The Petroleum and Natural Gas Senior Staff Association of Nigeria (PENGASSAN) Initiates Industrial Action Against Newcross Exploration and Production Company

The Petroleum and Natural Gas Senior Staff Association of Nigeria (PENGASSAN) has directed its members employed by Newcross Exploration and Production Company to withdraw their services nationwide. This industrial action stems from a dispute between PENGASSAN and Newcross regarding the issuance of query and suspension letters to PENGASSAN members working at Newcross’s Oil Mining Lease (OML) 24 operations in Rivers State. PENGASSAN contends that these disciplinary actions were unjustly imposed upon its members, prompting the association to take decisive action to protect their job security and interests.

The directive to withdraw services, effective immediately, was communicated through a statement released by PENGASSAN’s Port Harcourt zonal office. The statement, signed by Assistant General Secretary Sere Nwikabeh, emphasizes that the withdrawal of services is a proactive measure aimed at ensuring the safety and security of PENGASSAN members’ employment. The association has declared that this industrial action will persist until Newcross management rescinds the query and suspension letters and engages in good-faith negotiations for a branch collective bargaining agreement.

This dispute between PENGASSAN and Newcross highlights the challenges faced by workers in the Nigerian oil and gas industry, where concerns over job security and fair treatment are often at the forefront. PENGASSAN’s decision to withdraw its members’ services reflects the association’s commitment to protecting its members’ rights and advocating for improved working conditions. The outcome of this industrial action remains uncertain, but its implications for Newcross’s operations and the broader labor relations landscape in the Nigerian oil and gas sector could be significant.

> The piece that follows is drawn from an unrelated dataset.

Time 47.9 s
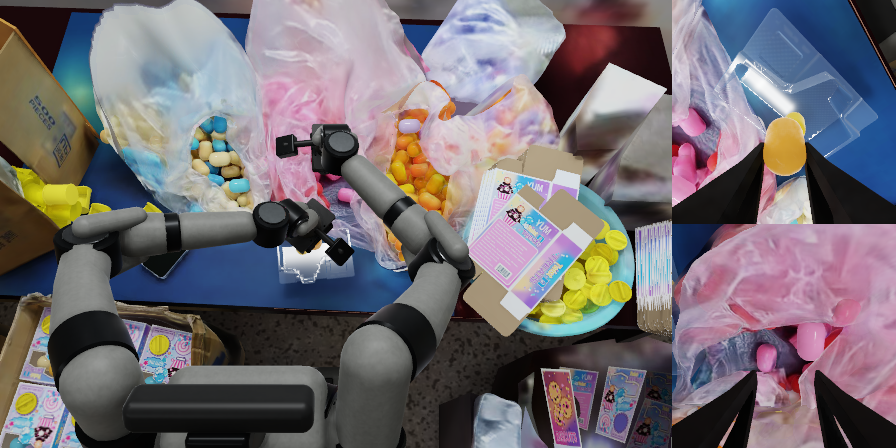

The specific details surrounding the query and suspension letters remain undisclosed, adding another layer of complexity to this unfolding situation. It is unclear what actions or omissions prompted Newcross management to take disciplinary measures against PENGASSAN members, but the association’s swift response suggests a firm belief in the injustice of these actions. The demand for the withdrawal of the letters and the commencement of collective bargaining negotiations demonstrates PENGASSAN’s resolve to address these issues head-on and secure a favorable outcome for its members.

This industrial action has the potential to disrupt Newcross’s operations at OML 24 and beyond. The withdrawal of skilled labor could impact production levels and potentially lead to financial losses for the company. The length and severity of the disruption will depend on the willingness of both parties to engage in constructive dialogue and find a mutually acceptable resolution. The broader implications for the Nigerian oil and gas industry could include increased scrutiny of labor practices and heightened awareness of worker rights.

Moving forward, the focus will be on whether Newcross management and PENGASSAN can reach a compromise that addresses the concerns of both parties. The successful resolution of this dispute will require open communication, a commitment to finding common ground, and a recognition of the important role that both labor and management play in the continued success of the Nigerian oil and gas sector. This situation underscores the need for effective communication and collaboration between employers and employee representatives to prevent disputes from escalating into full-blown industrial action. The outcome of this situation could have long-lasting consequences for labor relations in the industry and may serve as a case study for future disputes.